= Treaty of Nasuh Pasha =

Treaty between the Ottoman Empire and Safavid Iran after the war of 1603–1612

Treaty of Nasuh Pasha (عهدنامه نصوح پاشا, Nasuh Paşa Antlaşması) was a treaty between the Ottoman Empire and Safavid Iran signed on 20 November 1612. It was made after a decisive Safavid victory in the war of 1603–1612. The main terms in the treaty included granting back Safavid suzerainty over all of the Caucasus.

==Background==
In 1590, Shah Abbas I of Iran (r. 1587–1629) had been forced to concede vast areas in Northwest Iran and the Caucasus to the Ottoman Empire by the Treaty of Constantinople. After solving problems at home, Shah Abbas planned to regain his losses and waited for a suitable moment to attack. He saw his chance in 1603 when 14 years old sultan Ahmet I ascended the Ottoman throne.
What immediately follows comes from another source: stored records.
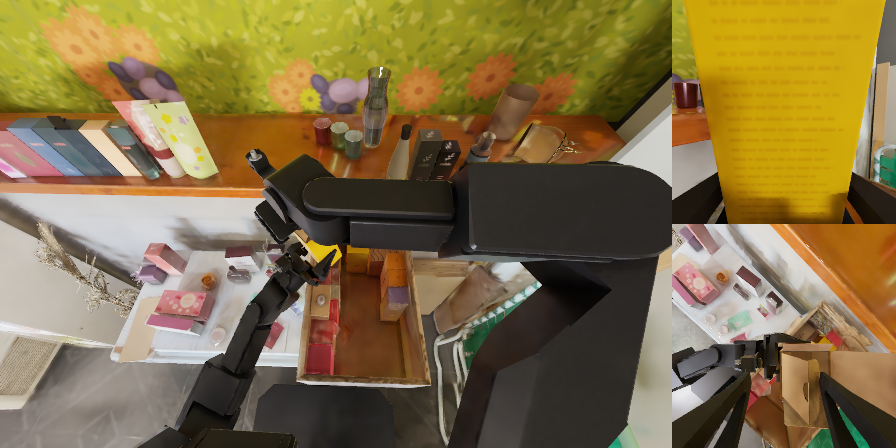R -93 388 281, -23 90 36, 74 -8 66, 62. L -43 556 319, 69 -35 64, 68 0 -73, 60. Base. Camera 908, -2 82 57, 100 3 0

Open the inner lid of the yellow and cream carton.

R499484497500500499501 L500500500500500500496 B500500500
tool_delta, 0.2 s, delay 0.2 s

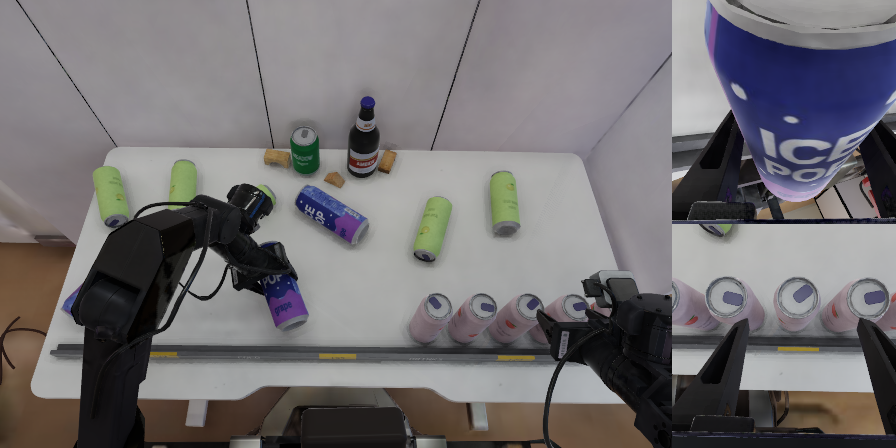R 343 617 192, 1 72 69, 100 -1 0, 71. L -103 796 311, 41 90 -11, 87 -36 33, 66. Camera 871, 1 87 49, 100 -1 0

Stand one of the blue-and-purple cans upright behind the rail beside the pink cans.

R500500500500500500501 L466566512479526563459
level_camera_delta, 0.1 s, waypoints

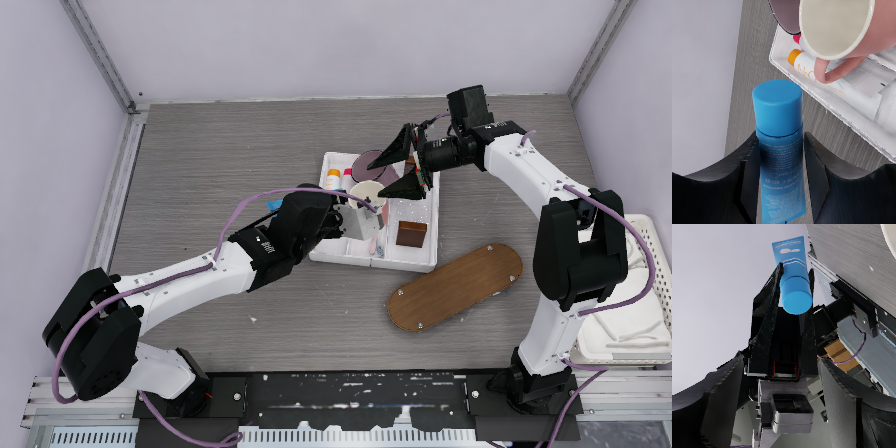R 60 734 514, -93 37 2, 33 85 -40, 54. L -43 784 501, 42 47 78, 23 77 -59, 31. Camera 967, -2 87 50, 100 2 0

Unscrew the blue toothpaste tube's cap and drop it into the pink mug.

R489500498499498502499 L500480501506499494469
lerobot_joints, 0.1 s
The Ottoman Empire was engaged in a long and costly war against the Holy Roman Empire, the so called Long war (1593–1606), and there were a series of revolts in Anatolia called the Celali rebellions.

==The war==
In a surprise attack, Shah Abbas and his general Allahverdi Khan began to regain the territories lost in 1590. Although the Ottomans were able to raise an army against the Safavids, their two commanders (serdars), Cığalazade Yusuf Sinan Pasha (1605) and Kuyucu Murad Pasha (1611), both died of natural causes in Diyarbakır, the winter camp of the army. Therefore, the Ottoman army suffered from the lack of able commandership. Finally, Grand vizier Nasuh Pasha who became the grand vizier in 1611, agreed to sign a treaty.

==The terms==
1. The Ottoman Empire agreed to return all territory gained by the 1590 treaty of Constantinople.
2. The border line became the line drawn in the 1555 Peace of Amasya.
3. In turn the Safavid Empire agreed to pay an annual tribute of 200 loads (59000 kilograms) of silk.
4. The route of Iranian pilgrims to Haj was changed (over Syria instead of Iraq).

==Aftermath==

This treaty is the first treaty in Ottoman history by which the empire agreed to lose territory. (The first treaty in European theater in which the empire agreed to lose territory would be the Treaty of Karlowitz in 1699). On the other hand, this treaty was a huge success for Shah Abbas as he had increased his realm and restored Safavid prestige. However, Shah Abbas refused to pay the tribute and the war was renewed in 1615.